We know that malware can be downloaded inadvertently from phishing emails and drive-by infection. Often these infections start off simple, but then can lay down new command and control systems that will run, patch and manage themselves, like legitimate software, turning an initially simple infection into something much more complex and sophisticated.
On other occasions, malware components already in existence within the hardware at point of purchase – like a sleeper cell, sat under the radar – are activated. In other words, those systems or devices were never secure in the first place, so it was simply a matter of time before they were invoked in some nefarious way.
Of course, as you installed them, it is possible that the time to discovery will be increased, as is the time they have to do damage. A good example of this is how some of the SWIFT banking attacks have unfolded.
Targeting a major organisation and hopping into an ecosystem means that attackers will find a way in through the supply chain and not try a direct assault on the target company, which may have excellent outward-focused security, but perhaps is not as vigilant about what happens inside its networks.
We must also be aware of the complex nature of modern supply ecosystems. Many cyber attacks are not necessarily seeking to exploit the initial victim, but instead view it as a foothold in a weak, poorly defended environment from within which to launch further attacks up and down the supply chain.
We must become better aware of our connectivity, not just our mainstream IT, but all of our peripheral systems and the systems they then connect to. Research carried out by Kaspersky indicates that the costliest breaches start with third parties.
Read more Computer Weekly Security Think Tank articles about malware comms
State-sponsored intelligence capability and motivation is high. But high levels of success are not just about their capability, it is about businesses’ inability to understand the threat, to design effective layers of security to provide defence in depth, to implement appropriate protective monitoring strategies and to have business continuity and forensic readiness capabilities that minimise the reaction time from detection, isolation, investigation and recovery.
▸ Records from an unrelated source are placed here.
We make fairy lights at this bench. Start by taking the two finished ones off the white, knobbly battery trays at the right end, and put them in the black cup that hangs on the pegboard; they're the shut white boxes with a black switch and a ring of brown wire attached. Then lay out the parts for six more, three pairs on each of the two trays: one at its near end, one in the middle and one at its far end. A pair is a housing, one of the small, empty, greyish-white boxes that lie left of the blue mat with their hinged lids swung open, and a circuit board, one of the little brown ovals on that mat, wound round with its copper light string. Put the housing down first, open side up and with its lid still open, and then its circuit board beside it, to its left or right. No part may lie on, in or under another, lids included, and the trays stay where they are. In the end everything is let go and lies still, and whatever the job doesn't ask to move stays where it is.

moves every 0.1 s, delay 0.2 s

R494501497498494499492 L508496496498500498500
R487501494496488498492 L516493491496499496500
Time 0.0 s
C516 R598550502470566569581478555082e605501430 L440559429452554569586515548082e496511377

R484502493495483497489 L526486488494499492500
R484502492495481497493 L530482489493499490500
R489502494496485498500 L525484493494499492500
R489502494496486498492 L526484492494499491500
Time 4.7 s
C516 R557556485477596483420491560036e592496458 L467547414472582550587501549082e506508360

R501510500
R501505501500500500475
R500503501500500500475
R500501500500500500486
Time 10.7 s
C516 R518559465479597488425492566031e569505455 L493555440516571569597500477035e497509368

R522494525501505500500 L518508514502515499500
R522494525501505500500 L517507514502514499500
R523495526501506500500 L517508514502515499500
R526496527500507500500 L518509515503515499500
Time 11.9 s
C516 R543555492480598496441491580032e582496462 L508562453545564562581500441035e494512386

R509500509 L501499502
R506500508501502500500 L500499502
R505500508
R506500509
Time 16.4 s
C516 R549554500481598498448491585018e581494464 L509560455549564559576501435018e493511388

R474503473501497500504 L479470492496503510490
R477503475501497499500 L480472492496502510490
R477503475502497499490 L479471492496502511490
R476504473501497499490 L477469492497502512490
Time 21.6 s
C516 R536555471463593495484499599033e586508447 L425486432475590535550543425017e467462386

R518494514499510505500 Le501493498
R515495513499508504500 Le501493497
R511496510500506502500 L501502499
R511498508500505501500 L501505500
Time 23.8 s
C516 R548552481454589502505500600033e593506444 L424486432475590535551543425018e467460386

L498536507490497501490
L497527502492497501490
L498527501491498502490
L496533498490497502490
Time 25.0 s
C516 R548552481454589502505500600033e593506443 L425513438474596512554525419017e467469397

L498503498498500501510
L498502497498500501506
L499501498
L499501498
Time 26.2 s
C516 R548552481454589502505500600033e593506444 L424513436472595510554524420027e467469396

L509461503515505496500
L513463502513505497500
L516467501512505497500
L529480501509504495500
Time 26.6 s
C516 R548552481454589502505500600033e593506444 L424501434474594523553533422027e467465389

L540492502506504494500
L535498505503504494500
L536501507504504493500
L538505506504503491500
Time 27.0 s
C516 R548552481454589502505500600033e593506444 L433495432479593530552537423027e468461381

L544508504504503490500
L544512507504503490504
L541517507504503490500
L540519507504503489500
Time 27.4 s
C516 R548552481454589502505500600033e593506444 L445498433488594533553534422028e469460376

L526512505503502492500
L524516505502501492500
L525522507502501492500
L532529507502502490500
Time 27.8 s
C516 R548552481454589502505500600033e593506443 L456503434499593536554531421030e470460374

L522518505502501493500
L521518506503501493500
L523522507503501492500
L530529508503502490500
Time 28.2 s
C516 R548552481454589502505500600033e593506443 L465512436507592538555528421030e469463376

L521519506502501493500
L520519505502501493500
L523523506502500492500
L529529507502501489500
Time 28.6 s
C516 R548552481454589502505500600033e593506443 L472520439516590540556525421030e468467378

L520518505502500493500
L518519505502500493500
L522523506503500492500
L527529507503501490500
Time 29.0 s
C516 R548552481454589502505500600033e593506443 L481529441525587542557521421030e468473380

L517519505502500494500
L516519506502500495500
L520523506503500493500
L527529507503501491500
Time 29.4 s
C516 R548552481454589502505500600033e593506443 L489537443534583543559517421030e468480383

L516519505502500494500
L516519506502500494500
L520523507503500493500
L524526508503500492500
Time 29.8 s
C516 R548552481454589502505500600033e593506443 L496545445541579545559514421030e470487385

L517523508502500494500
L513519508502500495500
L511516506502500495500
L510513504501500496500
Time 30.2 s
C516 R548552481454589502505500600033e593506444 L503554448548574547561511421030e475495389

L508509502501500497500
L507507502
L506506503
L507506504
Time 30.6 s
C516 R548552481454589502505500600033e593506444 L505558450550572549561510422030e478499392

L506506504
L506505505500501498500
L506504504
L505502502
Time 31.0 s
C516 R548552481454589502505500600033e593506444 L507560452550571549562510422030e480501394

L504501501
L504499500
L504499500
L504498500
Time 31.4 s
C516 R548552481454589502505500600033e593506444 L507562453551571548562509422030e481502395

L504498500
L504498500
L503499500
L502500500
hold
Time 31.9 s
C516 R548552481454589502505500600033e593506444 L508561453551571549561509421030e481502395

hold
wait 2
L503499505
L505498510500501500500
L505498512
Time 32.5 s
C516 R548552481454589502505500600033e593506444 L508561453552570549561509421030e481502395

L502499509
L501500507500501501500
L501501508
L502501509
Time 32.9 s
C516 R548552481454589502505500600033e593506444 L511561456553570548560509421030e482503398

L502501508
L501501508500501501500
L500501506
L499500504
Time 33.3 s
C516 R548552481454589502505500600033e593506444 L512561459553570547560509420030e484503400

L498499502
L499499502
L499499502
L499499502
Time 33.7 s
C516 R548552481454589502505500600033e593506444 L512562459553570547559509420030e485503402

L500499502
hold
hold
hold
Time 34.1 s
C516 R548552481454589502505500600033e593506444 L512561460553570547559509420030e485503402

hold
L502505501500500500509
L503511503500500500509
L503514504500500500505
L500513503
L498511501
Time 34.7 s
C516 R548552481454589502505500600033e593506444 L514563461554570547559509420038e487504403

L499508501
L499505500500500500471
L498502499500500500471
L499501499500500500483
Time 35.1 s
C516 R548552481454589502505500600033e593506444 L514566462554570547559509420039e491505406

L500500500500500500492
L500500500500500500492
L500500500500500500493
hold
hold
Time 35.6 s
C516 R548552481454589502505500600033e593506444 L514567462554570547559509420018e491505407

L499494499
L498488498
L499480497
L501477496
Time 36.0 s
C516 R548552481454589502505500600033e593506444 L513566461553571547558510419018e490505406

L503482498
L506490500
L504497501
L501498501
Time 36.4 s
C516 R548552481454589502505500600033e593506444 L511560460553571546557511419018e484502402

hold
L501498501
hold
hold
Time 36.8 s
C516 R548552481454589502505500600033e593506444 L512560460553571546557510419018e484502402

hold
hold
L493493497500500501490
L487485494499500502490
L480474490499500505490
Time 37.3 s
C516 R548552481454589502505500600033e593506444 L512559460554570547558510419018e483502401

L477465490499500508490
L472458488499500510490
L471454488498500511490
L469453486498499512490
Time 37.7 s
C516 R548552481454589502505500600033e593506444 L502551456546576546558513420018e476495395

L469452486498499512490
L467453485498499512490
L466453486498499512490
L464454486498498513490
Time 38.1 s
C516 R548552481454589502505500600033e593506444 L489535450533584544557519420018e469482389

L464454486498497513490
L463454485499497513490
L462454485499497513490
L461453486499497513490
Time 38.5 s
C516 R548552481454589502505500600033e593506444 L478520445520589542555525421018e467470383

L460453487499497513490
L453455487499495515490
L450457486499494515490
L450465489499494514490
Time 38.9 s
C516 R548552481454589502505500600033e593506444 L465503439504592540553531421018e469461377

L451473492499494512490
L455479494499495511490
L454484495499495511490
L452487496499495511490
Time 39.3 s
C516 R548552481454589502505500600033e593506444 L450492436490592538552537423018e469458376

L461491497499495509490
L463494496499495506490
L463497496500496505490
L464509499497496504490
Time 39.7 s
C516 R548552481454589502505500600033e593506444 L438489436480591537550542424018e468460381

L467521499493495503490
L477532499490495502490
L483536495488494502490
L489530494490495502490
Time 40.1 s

An example of this is US retailer Target. There is no point having a full-time alerting system with no one to respond and no plan.
Very few attackers, apart from those highly motivated ones, go to these lengths or put in this much effort just for fun. That means that, as businesses, we have to ask ourselves: what are they after? But to know what they are after, we need to truly understand the threat actors we are seeking to protect ourselves against.
We need to understand the assets that each threat actor is seeking to exploit, steal, damage or destroy. Then, and only then, can we genuinely apply a granular security model that is proportionate to the value of the assets and that really gives us a system of defence in depth.